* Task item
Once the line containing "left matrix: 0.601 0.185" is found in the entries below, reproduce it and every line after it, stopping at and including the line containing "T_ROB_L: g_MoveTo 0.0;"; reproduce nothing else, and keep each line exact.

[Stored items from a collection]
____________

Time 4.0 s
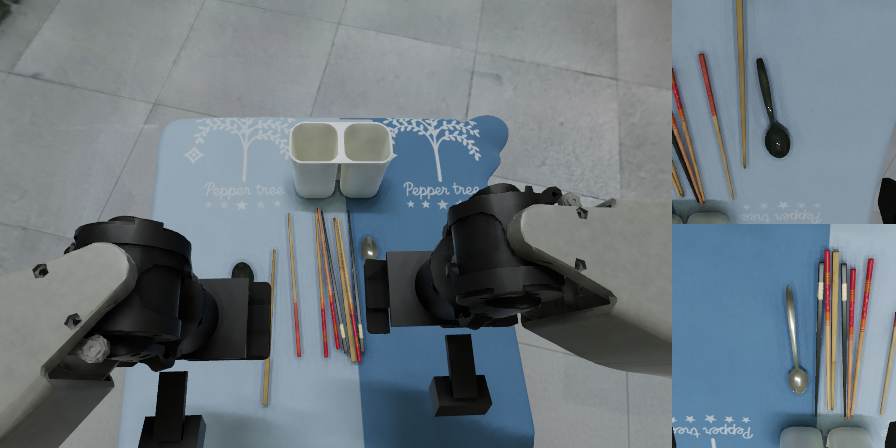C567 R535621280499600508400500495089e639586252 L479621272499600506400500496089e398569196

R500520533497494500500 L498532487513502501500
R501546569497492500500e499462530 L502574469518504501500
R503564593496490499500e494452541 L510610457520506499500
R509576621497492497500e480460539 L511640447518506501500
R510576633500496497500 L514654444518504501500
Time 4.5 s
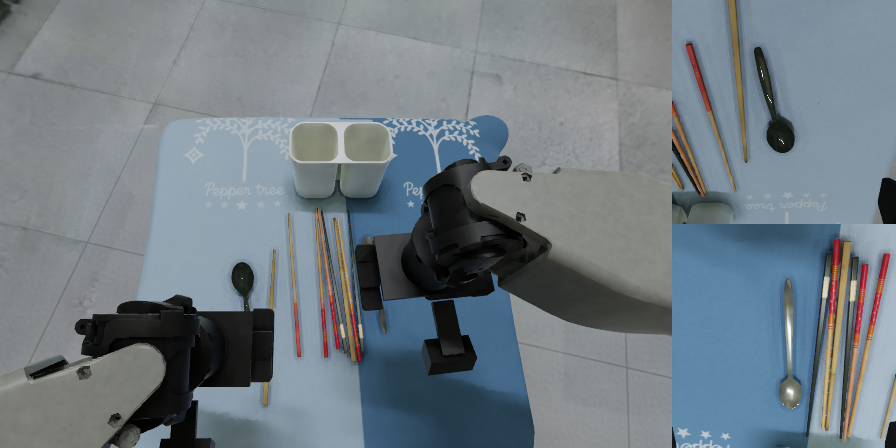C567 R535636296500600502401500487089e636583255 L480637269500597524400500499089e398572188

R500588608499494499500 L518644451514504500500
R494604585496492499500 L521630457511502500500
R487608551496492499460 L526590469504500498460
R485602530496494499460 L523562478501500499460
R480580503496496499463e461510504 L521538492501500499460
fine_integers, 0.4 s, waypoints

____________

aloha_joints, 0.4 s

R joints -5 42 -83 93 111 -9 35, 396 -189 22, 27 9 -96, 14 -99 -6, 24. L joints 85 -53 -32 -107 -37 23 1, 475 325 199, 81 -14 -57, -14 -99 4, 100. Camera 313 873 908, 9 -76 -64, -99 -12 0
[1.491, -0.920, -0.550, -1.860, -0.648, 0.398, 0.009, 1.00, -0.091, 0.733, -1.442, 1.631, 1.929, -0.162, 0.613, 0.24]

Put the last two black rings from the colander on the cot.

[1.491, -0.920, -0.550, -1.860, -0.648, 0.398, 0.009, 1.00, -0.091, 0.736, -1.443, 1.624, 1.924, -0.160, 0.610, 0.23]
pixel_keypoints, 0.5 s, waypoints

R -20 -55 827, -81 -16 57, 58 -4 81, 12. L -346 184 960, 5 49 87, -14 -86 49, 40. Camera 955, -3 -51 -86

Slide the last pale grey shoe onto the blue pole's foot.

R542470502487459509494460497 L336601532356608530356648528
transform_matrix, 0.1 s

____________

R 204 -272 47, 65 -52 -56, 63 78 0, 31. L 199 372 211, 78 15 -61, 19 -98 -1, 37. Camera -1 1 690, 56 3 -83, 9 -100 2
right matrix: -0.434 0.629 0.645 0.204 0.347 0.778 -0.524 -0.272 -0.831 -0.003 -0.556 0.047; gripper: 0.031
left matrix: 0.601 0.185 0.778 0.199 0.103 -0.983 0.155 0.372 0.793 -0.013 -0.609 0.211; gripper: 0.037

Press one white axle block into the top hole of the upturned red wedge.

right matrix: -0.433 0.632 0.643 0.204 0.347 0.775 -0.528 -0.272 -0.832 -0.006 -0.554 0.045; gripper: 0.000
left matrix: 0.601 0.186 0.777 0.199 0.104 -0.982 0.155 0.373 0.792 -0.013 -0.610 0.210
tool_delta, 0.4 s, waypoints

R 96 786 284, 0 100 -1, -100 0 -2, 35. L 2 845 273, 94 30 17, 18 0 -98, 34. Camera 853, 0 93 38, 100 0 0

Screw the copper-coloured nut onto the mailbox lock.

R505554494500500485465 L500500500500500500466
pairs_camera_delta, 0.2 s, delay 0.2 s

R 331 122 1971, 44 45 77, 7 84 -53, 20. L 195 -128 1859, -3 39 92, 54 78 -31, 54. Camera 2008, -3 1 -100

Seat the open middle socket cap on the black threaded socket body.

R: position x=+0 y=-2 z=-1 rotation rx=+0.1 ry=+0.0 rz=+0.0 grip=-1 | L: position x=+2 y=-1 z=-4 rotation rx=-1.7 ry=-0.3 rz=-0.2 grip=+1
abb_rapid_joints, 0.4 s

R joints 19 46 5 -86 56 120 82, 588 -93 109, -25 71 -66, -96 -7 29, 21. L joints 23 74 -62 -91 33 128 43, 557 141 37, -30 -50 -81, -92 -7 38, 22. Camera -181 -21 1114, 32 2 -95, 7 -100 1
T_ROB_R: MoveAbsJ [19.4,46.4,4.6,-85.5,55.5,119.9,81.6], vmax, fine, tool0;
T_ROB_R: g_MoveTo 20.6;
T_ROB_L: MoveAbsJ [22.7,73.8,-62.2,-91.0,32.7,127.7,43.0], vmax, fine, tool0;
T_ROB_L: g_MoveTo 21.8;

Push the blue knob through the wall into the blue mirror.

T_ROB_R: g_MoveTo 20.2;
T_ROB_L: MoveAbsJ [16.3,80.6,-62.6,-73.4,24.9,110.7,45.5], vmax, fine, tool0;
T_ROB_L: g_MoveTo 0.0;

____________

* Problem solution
left matrix: 0.601 0.185 0.778 0.199 0.103 -0.983 0.155 0.372 0.793 -0.013 -0.609 0.211; gripper: 0.037

Press one white axle block into the top hole of the upturned red wedge.

right matrix: -0.433 0.632 0.643 0.204 0.347 0.775 -0.528 -0.272 -0.832 -0.006 -0.554 0.045; gripper: 0.000
left matrix: 0.601 0.186 0.777 0.199 0.104 -0.982 0.155 0.373 0.792 -0.013 -0.610 0.210
tool_delta, 0.4 s, waypoints

R 96 786 284, 0 100 -1, -100 0 -2, 35. L 2 845 273, 94 30 17, 18 0 -98, 34. Camera 853, 0 93 38, 100 0 0

Screw the copper-coloured nut onto the mailbox lock.

R505554494500500485465 L500500500500500500466
pairs_camera_delta, 0.2 s, delay 0.2 s

R 331 122 1971, 44 45 77, 7 84 -53, 20. L 195 -128 1859, -3 39 92, 54 78 -31, 54. Camera 2008, -3 1 -100

Seat the open middle socket cap on the black threaded socket body.

R: position x=+0 y=-2 z=-1 rotation rx=+0.1 ry=+0.0 rz=+0.0 grip=-1 | L: position x=+2 y=-1 z=-4 rotation rx=-1.7 ry=-0.3 rz=-0.2 grip=+1
abb_rapid_joints, 0.4 s

R joints 19 46 5 -86 56 120 82, 588 -93 109, -25 71 -66, -96 -7 29, 21. L joints 23 74 -62 -91 33 128 43, 557 141 37, -30 -50 -81, -92 -7 38, 22. Camera -181 -21 1114, 32 2 -95, 7 -100 1
T_ROB_R: MoveAbsJ [19.4,46.4,4.6,-85.5,55.5,119.9,81.6], vmax, fine, tool0;
T_ROB_R: g_MoveTo 20.6;
T_ROB_L: MoveAbsJ [22.7,73.8,-62.2,-91.0,32.7,127.7,43.0], vmax, fine, tool0;
T_ROB_L: g_MoveTo 21.8;

Push the blue knob through the wall into the blue mirror.

T_ROB_R: g_MoveTo 20.2;
T_ROB_L: MoveAbsJ [16.3,80.6,-62.6,-73.4,24.9,110.7,45.5], vmax, fine, tool0;
T_ROB_L: g_MoveTo 0.0;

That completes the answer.